Кто-то специально поднес трубку к магнитофону. Он узнал "Битлз". Невозможно
было не узнать, поскольку звучала хрестоматийная песня "Естедей".
Продолжая держать трубку, Стас достал веник, совок, чтобы убрать осколки
и рассыпанный сахар. Ему пришло в голову, что у старушки Эвелины завелся
чокнутый поклонник, который развлекается таким подростковым способом.
Внезапно сквозь музыку приятный женский голос отчетливо произнес:
- Ты, Герасимов, глупая обезьяна.
Затем смех и короткие гудки.
Стас несколько секунд стоял, открыв рот, с гудящей трубкой в одной руке и
веником в другой. Ледяной пот тек по лицу и за ворот мягкого махрового
халата Эвелины. Сквозь тяжелый звон в ушах он расслышал, как надрывается
домофон. На ватных ногах он поплыл в прихожую и замер у двери. Домофон
звонил минуты три, не меньше. Стасу показалось, что прошла вечность. Только
когда стало тихо, он почувствовал острую боль в ступне, увидел кровавые
следы на полу. Фарфоровый осколок пропорол тонкую подошву тапочка и глубоко
вошел в тело.
***
Юля подъехала к дому в начале одиннадцатого, усталая, но довольная.

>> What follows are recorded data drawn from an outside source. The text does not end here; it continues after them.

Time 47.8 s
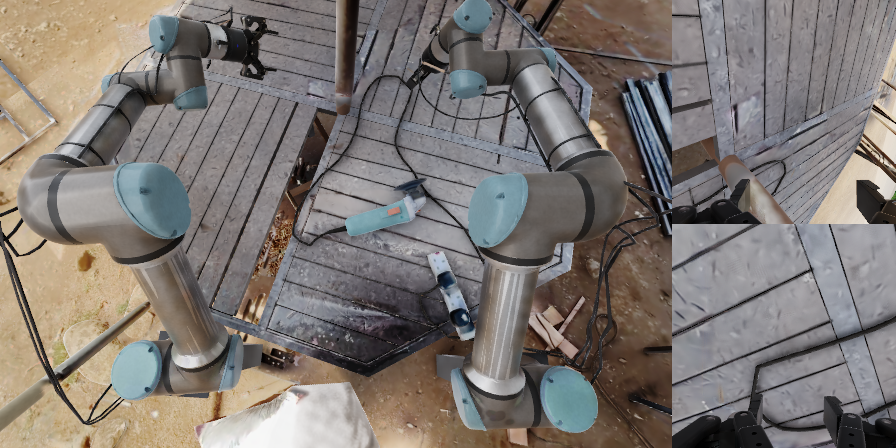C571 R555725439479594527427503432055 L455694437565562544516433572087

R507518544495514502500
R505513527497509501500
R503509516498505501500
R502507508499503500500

Сегодня она оперировала певицу Анжелу, и, кажется, все прошло хорошо.
Операция была заснята на видеопленку, ей хотелось поскорей улечься на диван
перед видиком, поставить адаптер с кассетой и подробно просмотреть все, от
начала до конца, потому что одно дело, когда кажется, будто все хорошо, и
совсем другое - когда ты в этом уверен.
Она припарковала машину, но не успела вылезти, как у нее в сумке
затренькал мобильный.
- Добрый вечер, Юлия Николаевна, - произнес низкий мужской голос, -
извините за беспокойство...
- Так. Я просила вас не звонить мне домой. Но и на мобильный тоже,
пожалуйста, не надо, - раздраженно перебила Юля.

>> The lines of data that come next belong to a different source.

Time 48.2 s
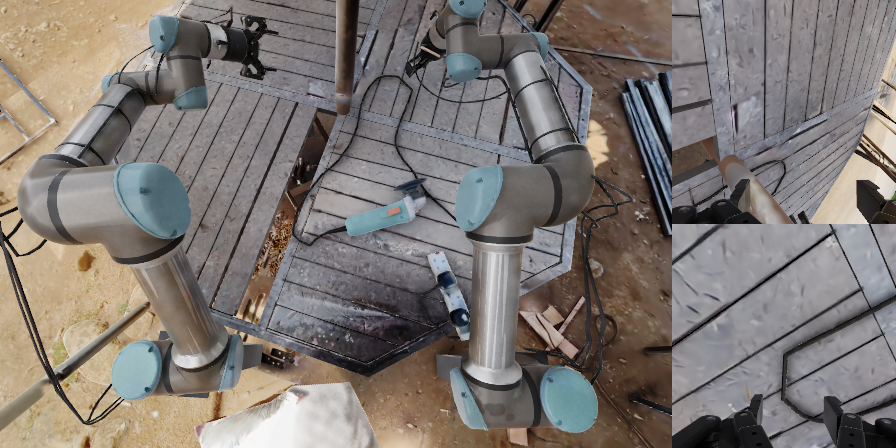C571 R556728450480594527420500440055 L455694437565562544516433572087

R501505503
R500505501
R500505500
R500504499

- Простите, но вы меня не просили не звонить вам домой, потому что я
никогда этого не делал, - мягко ответили ей, - мы с вами пока вовсе не
знакомы, и я...
- Не знакомы и слава Богу! - рявкнула Юля, выключила телефон, убрала его
в сумку и быстро пошла к подъезду. Она не слышала, как хлопнула дверца
неприметной черной "Тойоты", припаркованной в глубине двора, не видела, как
двинулась за ней следом длинная тонкая фигура, и жутко испугалась, когда у
нее за спиной низкий голос произнес:
- Вы забыли включить сигнализацию, Юлия Николаевна.
Двор был пуст. В ярком фонарном свете она разглядела распахнутую замшевую
серую куртку, под ней черный безупречный костюм, белоснежную рубашку,
строгий серо-черный галстук, огромный кадык, жесткий, гладко выбритый
подбородок.
Вместо глаз блестели очки в тонкой оправе. Мужчина был высок и болезненно
худ.
- Ну что же вы так нервничаете? - снисходительно спросил он. - Моя
фамилия Райский. Вам передал мою визитку Мамонов Петр Аркадьевич.
- Вы полковник ФСБ? - с некоторым облегчением уточнила Юля.
- Совершенно верно. Мне надо с вами побеседовать, Юлия Николаевна.
- Что, прямо здесь и сейчас?
- Да, сейчас. Но не обязательно здесь. Если вы не хотите пригласить меня
к себе домой, то мы можем посидеть в кафе в двух кварталах отсюда. Правда, я
там никогда не был. Не знаете, это приличное место?
- Понятия не имею. Послушайте, почему такая срочность? Вы могли бы прийти
ко мне на работу завтра утром.
Он улыбнулся и покачал головой:
- Вы слишком заняты на работе. Там разговаривать неудобно. Давайте не
будем терять время, Юлия Николаевна. Вы устали, у вас была тяжелая операция.